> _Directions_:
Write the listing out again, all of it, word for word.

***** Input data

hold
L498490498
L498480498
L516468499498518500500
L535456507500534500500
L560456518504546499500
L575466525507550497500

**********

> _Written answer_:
hold
L498490498
L498480498
L516468499498518500500
L535456507500534500500
L560456518504546499500
L575466525507550497500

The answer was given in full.